Il y a dix ans, l’armée turque avait poussé à la démission le Premier ministre islamiste Necmettin Erbakan. Aujourd’hui, la possibilité qu’un musulman pratiquant accède à la présidence suscite de nouvelles tensions entre défenseurs de la laïcité, au premier rang desquels les militaires, et le parti au pouvoir, issu de la mouvance islamiste.
Au moins 700 000 personnes ont manifesté dimanche à Istanbul contre la candidature à la magistrature suprême de l’actuel ministre des Affaires étrangères, Abdullah Gul, en arborant les couleurs nationales et en invoquant les traditions laïques du pays.
M. Gul appartient au Parti de la justice et du développement (AKP, au pouvoir), formation islamique modérée qui détient plus de 60% des sièges au Parlement.
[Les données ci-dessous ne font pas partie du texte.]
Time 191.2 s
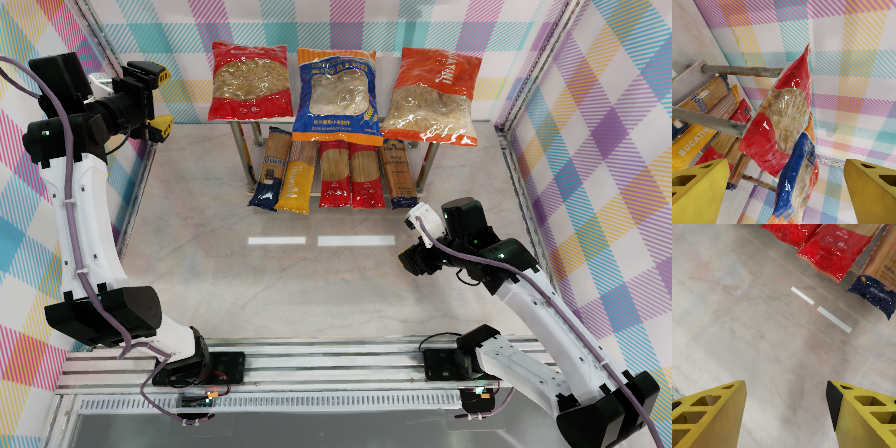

Le gouvernement et l’AKP sont accusés de tolérer, voire d’encourager les activités de cercles islamistes radicaux dans le pays.
L’armée est intervenue vendredi pour rappeler son rôle historique de garante du régime laïque en Turquie et adresser une mise en garde à peine voilée au gouvernement pro-islamique. «Il ne faudrait pas oublier que les forces armées turques représentent l’une des parties dans ce débat et qu’elles sont le défenseur absolu de la laïcité», a-t-elle prévenu dans un communiqué.
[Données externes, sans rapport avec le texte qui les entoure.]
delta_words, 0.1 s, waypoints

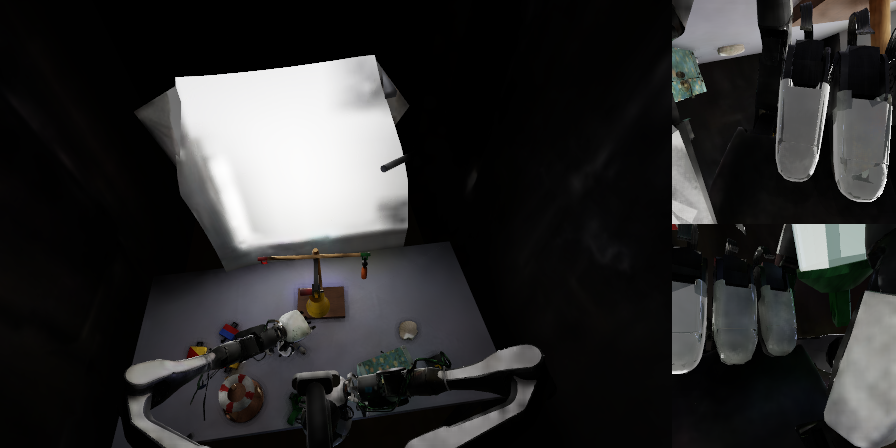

De nombreux Turcs demandent des élections anticipées pour renouveler le Parlement, qui élit le président, et est dominé par l’AKP. Les défenseurs de la laïcité craignent que M. Gul n’utilise la présidence pour aider son allié, le Premier ministre Recep Tayyip Erdogan, à remettre en cause la séparation de l’Église et de l’État. Ils veulent par exemple préserver l’interdiction du port du foulard islamique dans les administrations et d’autres lieux publics.